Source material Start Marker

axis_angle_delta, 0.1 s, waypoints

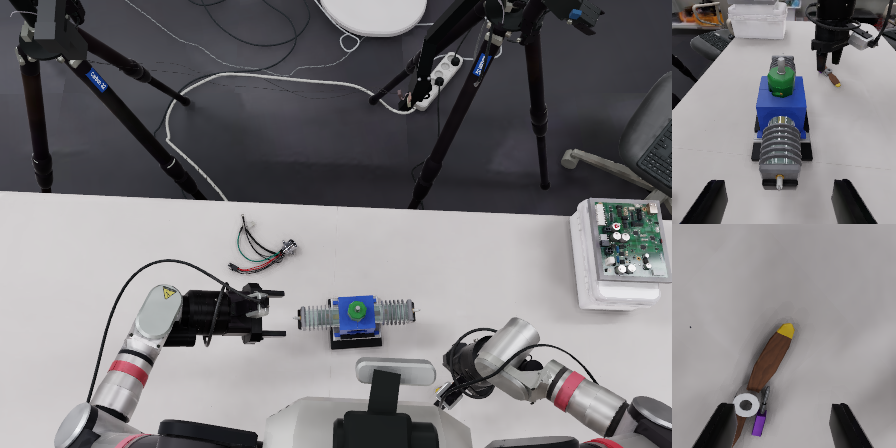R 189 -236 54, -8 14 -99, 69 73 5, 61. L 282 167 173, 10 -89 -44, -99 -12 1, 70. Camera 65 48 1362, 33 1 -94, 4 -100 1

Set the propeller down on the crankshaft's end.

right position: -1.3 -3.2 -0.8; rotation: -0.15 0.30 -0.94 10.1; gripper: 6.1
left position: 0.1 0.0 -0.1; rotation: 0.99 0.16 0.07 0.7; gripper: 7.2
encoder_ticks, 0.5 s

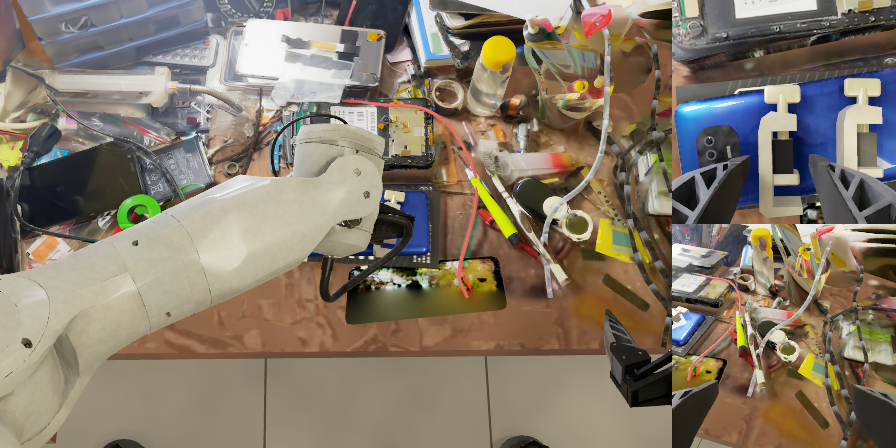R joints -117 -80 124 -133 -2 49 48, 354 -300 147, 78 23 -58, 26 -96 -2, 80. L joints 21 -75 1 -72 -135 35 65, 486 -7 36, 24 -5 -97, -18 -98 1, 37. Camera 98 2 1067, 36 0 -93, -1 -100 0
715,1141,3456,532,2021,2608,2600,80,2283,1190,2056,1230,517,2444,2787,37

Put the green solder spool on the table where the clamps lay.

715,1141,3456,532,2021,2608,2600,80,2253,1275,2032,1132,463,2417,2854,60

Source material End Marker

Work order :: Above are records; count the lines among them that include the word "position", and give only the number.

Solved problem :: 2